Teaching special-needs students is challenging and stressful.
Special education teachers are in short supply across the country, and have been for as long as I can remember. Hawaii has a radical approach, writes Dylan Peers McCoy on NPR. The state, which is one huge public school district, pays more. Special-ed teachers earn an extra $10,000 a year.
The extra money persuaded Heather Carll to return to special-ed teaching, McCoy reports.
Before the incentive, in October 2019, almost 30% of the state’s special education positions were vacant or staffed by teachers without appropriate licenses, district data shows. By October 2021, that number dropped by half, to about 15%.
Differential pay also is helping in Detroit, which began paying special-ed teachers $15,000 more this school year, writes McCoy.
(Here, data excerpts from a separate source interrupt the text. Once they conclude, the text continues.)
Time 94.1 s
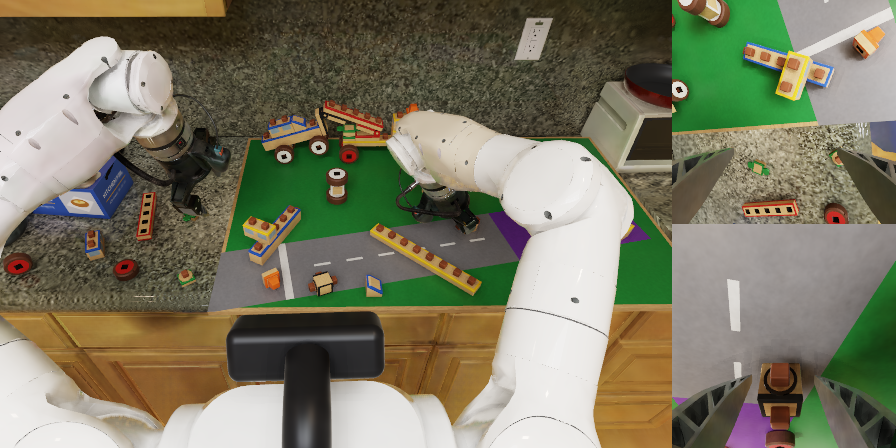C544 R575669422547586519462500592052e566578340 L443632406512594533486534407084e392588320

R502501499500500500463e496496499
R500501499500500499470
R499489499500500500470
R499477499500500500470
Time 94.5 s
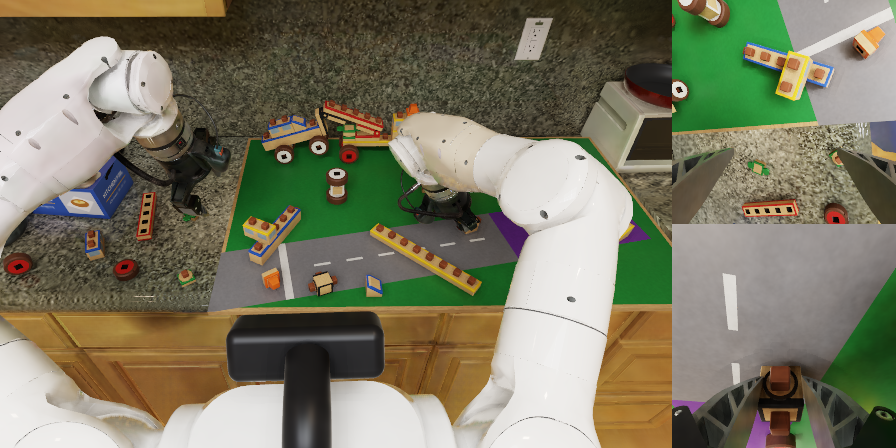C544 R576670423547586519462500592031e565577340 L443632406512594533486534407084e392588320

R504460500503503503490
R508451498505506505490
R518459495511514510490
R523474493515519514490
Atlanta began offering new special-ed teachers $3,000 bonuses in 2019 to compete with neighboring districts. Within a month, 30 vacancies were filled. This school year, in a pilot program Atlanta is offering those incentives to all special education teachers.
Paying more could “make sense financially” if districts start thinking about the cost of recruiting and replacing teachers, says Chad Aldeman, who studies school finance at Georgetown University’s Edunomics Lab.
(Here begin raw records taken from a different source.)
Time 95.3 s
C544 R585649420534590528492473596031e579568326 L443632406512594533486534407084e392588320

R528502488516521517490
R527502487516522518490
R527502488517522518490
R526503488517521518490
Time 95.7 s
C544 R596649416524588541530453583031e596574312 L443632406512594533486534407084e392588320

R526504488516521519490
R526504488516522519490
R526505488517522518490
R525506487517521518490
However, teachers and their unions often resist paying more to teachers with hard-to-find skills. They want everyone to be treated the same, whether they’re teaching physics or phys ed.
Some California districts are paying extra for bilingual teachers, who also are in short supply, I wrote for Education Next. In the past, schools relied on aides, often native Spanish speakers with a high school education. It was a disaster. Now that most programs use the double-immersion model, which appeals to educated native-English-speaking parents, they can’t get away with that.